Conversation History
If your agent maintains conversation memory, the mixed content blocks go into history as-is:
// Memory stores whatever content was sent
history.push({
role: 'user',
content: userContent, // string or array of blocks
timestamp: new Date().toISOString(),
});
On the next turn, the API receives the full history including image blocks from previous messages. Claude can reference images from earlier in the conversation — “that screenshot you showed me earlier” works correctly.
Multiple Images
The pattern handles multiple attachments naturally. Each image gets its own content block, all before the text:
// User sends 3 screenshots + "compare these"
[
{ type: 'image', source: { type: 'url', url: 'cdn.../screenshot1.png' } },
{ type: 'image', source: { type: 'url', url: 'cdn.../screenshot2.png' } },
{ type: 'image', source: { type: 'url', url: 'cdn.../screenshot3.png' } },
{ type: 'text', text: 'Compare these three — which layout is better?' }
]
Claude sees all three images and can compare them.
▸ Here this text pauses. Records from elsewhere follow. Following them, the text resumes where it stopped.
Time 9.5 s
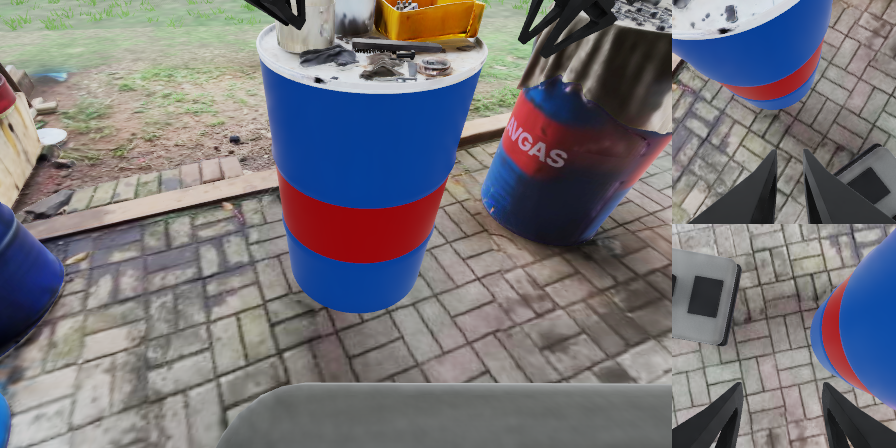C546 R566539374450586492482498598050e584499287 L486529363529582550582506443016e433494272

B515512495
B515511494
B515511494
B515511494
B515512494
The API supports up to 20 images per message.
Key Takeaway
Adding vision to a Discord bot is a content format change, not an architecture change. Extract attachment URLs from the message, filter for images, build content blocks with images before text, pass the array instead of a string. Five lines of block assembly and your bot can see what users send it. The Discord CDN URLs work directly with Claude’s URL-based image source — no download step, no encoding, no temp files.